Amid all the speculation about possible Labour leadership contenders over recent days, some things are steadily becoming clearer.
There has inevitably been much excitement in the ultra-Blairite "Anyone But Gordon" camp at the prospects of Education Secretary Alan Johnson (pictured.) This always struck me as rather odd, however, as in no way could former trade union leader Johnson could be described as an ultra-Blairite.
Polly Toynbee makes the same point in today's
Guardian. Johnson might well be a candidate, but
will not be the candidate of the ultra-Blairite right. Furthermore, he is more interested in the deputy leadership than the leadership, although he will have
Peter Hain for a rival.
Toynbee writes of Johnson:
"He is too wise a politician to have this unsavoury, wrecking role thrust upon him. In fact, those who know him best say he will have none of it. So it seems certain he will only stand if some Blairite candidate stands first. In other words, he will not be their champion. But he might enter the race as a third force, intent on keeping the election clean, stopping it descending into internecine abuse. What's more, he would not enter the lists expecting to emerge as leader, but as a marker for his deputy leadership bid."In a further blow for the ultras,
David Miliband has again confirmed today that he will not be a candidate for either position, for the benefit of those who didn't believe him on the previous occasions on which he's said it.

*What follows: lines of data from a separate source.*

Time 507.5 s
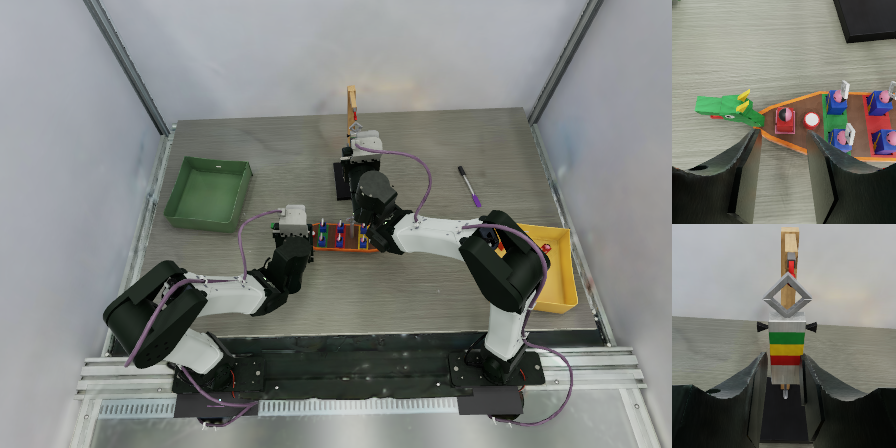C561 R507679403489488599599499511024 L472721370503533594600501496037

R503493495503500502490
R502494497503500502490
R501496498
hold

So if Johnson won't be their candidate, and Miliband won't be a candidate at all, where does that leave the Blairites? With the somewhat unappetising choice of Reid (too much of a Scottish bruiser), Milburn (no support among MPs), Hutton (ditto, and lacks charisma) or Clarke (too prone to ill-considered outbursts after lunch.)
In other words, while Gordon undoubtedly did not help his chances during last week's shenanigans, I think the people who are predicting that he has blown it are getting slightly carried away.

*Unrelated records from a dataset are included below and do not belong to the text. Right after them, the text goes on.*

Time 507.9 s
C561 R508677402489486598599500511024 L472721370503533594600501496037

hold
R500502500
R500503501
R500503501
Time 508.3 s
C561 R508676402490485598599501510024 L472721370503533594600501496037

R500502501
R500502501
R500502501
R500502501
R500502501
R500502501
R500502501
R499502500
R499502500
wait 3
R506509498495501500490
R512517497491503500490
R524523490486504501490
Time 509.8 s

As I said on PB.com last week, there is a fairly settled will among Labour Party members and the unions that it has got to be Gordon, and it would take an astonishing turnaround in mainstream party opinion for him to be denied the leadership at this late stage.
There is another point worth considering, and that is the fact that throughout Labour history, the party has almost always chosen the front-runner when electing a new leader.

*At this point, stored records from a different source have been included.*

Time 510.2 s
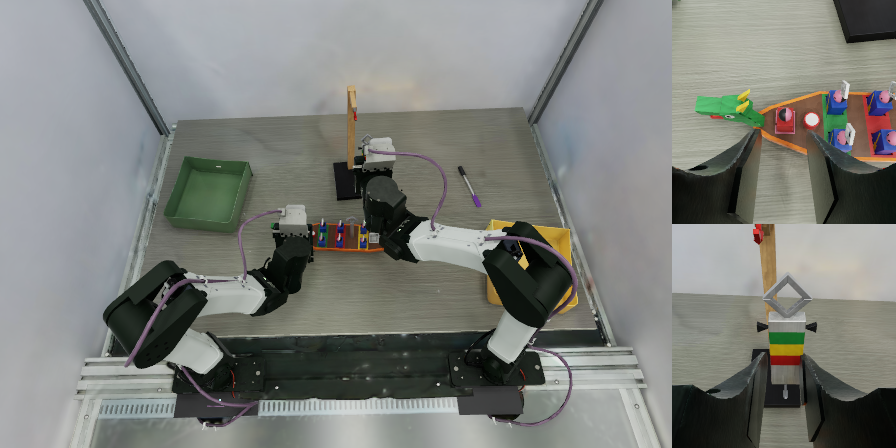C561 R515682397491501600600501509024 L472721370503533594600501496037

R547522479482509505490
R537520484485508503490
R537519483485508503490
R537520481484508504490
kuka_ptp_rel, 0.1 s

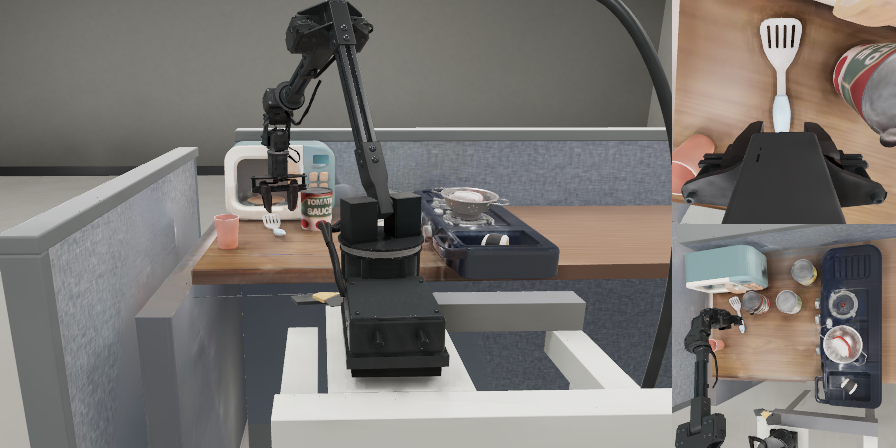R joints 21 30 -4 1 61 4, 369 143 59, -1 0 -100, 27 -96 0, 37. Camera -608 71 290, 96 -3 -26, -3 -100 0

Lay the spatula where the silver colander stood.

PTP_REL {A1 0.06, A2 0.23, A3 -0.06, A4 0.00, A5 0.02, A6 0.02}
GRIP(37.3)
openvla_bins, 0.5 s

In all but one of the Labour leadsership contests since the Second World War, the man who started out favourite has ended up winning comfortably: Hugh Gaitskell in 1955, Harold Wilson in 1963, James Callaghan in 1976, Neil Kinnock in 1983, John Smith in 1992, and Tony Blair in 1994.
The sole exception was in 1980 when Labour MPs, by a tiny margin of 139 votes to 129, chose the hapless Michael Foot over the greatest leader they never had, Denis Healey.
And that, with all due respect to Footie, is hardly a precedent that the party will want to repeat.